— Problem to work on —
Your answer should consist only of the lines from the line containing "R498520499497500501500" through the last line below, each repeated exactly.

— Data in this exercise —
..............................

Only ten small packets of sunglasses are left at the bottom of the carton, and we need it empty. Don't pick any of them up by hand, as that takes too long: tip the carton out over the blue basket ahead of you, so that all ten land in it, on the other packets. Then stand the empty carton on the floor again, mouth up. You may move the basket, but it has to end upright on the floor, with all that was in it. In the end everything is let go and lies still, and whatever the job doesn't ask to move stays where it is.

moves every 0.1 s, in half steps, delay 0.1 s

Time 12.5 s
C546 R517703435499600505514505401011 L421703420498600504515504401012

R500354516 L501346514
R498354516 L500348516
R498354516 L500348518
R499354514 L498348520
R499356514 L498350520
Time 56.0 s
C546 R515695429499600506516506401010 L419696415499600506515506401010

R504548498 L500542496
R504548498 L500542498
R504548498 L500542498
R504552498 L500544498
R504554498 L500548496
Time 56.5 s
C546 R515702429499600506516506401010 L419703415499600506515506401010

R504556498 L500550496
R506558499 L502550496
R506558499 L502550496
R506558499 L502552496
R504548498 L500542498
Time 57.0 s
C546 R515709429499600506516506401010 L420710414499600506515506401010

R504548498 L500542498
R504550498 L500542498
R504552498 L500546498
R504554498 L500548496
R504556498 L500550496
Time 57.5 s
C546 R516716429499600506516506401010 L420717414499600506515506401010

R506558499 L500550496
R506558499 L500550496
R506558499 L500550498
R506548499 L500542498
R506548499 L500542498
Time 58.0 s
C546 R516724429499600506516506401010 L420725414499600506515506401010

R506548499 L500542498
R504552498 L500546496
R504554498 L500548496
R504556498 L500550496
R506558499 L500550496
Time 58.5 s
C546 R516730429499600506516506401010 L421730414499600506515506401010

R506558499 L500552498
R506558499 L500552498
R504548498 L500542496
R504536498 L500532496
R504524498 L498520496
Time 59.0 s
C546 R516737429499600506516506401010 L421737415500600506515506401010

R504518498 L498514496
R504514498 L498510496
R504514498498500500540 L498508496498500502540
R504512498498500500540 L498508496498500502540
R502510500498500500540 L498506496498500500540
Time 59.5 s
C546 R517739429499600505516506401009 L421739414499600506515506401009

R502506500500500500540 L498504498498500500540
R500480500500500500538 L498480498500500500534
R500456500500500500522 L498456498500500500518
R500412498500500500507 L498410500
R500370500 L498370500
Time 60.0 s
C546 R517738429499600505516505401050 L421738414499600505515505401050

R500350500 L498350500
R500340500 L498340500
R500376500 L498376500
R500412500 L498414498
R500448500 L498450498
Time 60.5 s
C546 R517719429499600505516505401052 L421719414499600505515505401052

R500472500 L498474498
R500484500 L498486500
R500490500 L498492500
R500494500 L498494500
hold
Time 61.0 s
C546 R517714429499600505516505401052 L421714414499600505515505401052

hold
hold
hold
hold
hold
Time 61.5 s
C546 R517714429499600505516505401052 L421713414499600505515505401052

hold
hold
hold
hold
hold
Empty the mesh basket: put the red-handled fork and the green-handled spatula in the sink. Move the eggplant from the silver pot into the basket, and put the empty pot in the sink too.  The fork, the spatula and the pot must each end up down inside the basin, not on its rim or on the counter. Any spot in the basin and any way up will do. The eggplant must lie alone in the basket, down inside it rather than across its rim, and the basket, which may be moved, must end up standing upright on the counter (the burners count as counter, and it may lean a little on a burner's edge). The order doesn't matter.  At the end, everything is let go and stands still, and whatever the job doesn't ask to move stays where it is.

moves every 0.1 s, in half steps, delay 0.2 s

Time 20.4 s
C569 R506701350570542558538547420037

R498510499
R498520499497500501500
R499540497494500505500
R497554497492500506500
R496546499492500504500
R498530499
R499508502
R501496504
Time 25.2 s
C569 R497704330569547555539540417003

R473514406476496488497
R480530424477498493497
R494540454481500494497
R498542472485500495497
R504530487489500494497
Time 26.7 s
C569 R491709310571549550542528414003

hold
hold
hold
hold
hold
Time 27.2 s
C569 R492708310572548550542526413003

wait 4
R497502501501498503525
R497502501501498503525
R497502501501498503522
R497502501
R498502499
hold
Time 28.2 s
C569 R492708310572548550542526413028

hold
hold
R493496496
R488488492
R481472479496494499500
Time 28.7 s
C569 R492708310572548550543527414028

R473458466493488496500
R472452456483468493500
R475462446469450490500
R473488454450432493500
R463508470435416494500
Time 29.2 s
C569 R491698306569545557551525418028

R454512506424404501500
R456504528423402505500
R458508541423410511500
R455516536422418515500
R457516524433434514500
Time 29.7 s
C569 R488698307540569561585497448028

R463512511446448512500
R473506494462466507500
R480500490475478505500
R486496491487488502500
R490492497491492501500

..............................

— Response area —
R498520499497500501500
R499540497494500505500
R497554497492500506500
R496546499492500504500
R498530499
R499508502
R501496504
Time 25.2 s
C569 R497704330569547555539540417003

R473514406476496488497
R480530424477498493497
R494540454481500494497
R498542472485500495497
R504530487489500494497
Time 26.7 s
C569 R491709310571549550542528414003

hold
hold
hold
hold
hold
Time 27.2 s
C569 R492708310572548550542526413003

wait 4
R497502501501498503525
R497502501501498503525
R497502501501498503522
R497502501
R498502499
hold
Time 28.2 s
C569 R492708310572548550542526413028

hold
hold
R493496496
R488488492
R481472479496494499500
Time 28.7 s
C569 R492708310572548550543527414028

R473458466493488496500
R472452456483468493500
R475462446469450490500
R473488454450432493500
R463508470435416494500
Time 29.2 s
C569 R491698306569545557551525418028

R454512506424404501500
R456504528423402505500
R458508541423410511500
R455516536422418515500
R457516524433434514500
Time 29.7 s
C569 R488698307540569561585497448028

R463512511446448512500
R473506494462466507500
R480500490475478505500
R486496491487488502500
R490492497491492501500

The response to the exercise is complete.